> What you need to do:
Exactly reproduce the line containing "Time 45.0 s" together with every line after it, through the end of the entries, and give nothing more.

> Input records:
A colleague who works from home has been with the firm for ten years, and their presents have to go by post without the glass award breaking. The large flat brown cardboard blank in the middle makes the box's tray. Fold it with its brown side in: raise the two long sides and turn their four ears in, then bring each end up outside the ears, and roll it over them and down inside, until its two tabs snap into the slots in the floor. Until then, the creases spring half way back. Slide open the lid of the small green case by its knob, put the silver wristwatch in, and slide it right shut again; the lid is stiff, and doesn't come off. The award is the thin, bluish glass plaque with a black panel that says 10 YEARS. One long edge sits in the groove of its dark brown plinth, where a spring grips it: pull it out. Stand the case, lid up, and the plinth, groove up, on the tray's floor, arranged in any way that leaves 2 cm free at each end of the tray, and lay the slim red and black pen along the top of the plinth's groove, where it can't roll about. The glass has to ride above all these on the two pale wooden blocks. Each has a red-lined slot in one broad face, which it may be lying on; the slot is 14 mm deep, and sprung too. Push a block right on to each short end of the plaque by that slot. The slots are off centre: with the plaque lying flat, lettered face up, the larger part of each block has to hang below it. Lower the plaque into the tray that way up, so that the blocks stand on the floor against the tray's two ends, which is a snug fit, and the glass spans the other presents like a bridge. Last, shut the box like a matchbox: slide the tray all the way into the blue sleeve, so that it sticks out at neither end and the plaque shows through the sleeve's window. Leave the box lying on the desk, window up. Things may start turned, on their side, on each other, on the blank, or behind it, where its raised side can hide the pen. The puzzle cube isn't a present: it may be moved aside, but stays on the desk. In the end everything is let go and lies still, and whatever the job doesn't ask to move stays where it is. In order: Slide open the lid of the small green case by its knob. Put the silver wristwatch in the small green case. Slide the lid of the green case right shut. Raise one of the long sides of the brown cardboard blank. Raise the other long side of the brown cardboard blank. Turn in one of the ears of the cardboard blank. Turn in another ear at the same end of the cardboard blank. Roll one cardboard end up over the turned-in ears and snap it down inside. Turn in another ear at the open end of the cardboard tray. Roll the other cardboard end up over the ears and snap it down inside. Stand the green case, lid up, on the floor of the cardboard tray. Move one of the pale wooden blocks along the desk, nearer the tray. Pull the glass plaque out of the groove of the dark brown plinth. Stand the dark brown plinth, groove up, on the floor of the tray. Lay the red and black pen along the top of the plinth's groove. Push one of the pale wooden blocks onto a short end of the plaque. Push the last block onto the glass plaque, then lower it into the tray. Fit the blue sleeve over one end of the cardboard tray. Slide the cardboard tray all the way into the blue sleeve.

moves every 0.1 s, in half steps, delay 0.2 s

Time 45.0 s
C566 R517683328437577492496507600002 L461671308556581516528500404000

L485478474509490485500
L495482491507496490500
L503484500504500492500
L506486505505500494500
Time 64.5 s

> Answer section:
Time 45.0 s
C566 R517683328437577492496507600002 L461671308556581516528500404000

L485478474509490485500
L495482491507496490500
L503484500504500492500
L506486505505500494500
Time 64.5 s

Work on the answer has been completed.